16 Oct 11:16
by Hao Wei, Erwin F. Rodriguez, Anthony F. Hollenkamp, Anand I. Bhatt, Dehong Chen, Rachel A. Caruso
Abstract
As an anode material for lithium-ion batteries, titanium dioxide (TiO2) shows good gravimetric performance (336 mAh g−1 for LiTiO2) and excellent cyclability. To address the poor rate behavior, slow lithium-ion (Li+) diffusion, and high irreversible capacity decay, TiO2 nanomaterials with tuned phase compositions and morphologies are being investigated. Here, a promising material is prepared that comprises a mesoporous “yolk–shell” spherical morphology in which the core is anatase TiO2 and the shell is TiO2(B).

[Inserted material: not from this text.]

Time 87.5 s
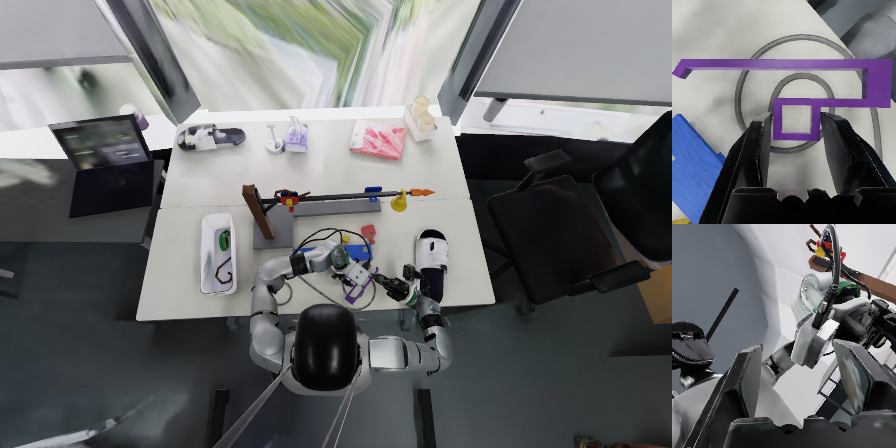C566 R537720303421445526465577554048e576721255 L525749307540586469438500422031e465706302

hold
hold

The preparation employs a NaCl-assisted solvothermal process and the electrochemical results indicate that the mesoporous yolk–shell microspheres have high specific reversible capacity at moderate current (330.0 mAh g−1 at C/5), excellent rate performance (181.8 mAh g−1 at 40C), and impressive cyclability (98% capacity retention after 500 cycles). The superior properties are attributed to the TiO2(B) nanosheet shell, which provides additional active area to stabilize the pseudocapacity. In addition, the open mesoporous morphology improves diffusion of electrolyte throughout the electrode, thereby contributing directly to greatly improved rate capacity.
Mesoporous anatase TiO2 yolk–TiO2(B) shell microspheres are synthesized via a solvothermal process. Porous shells of thin TiO2(B) nanosheets are separated by a gap from the anatase TiO2 cores. These microspheres show a high reversible capacity and long-term cyclability as active anode materials in lithium-ion batteries.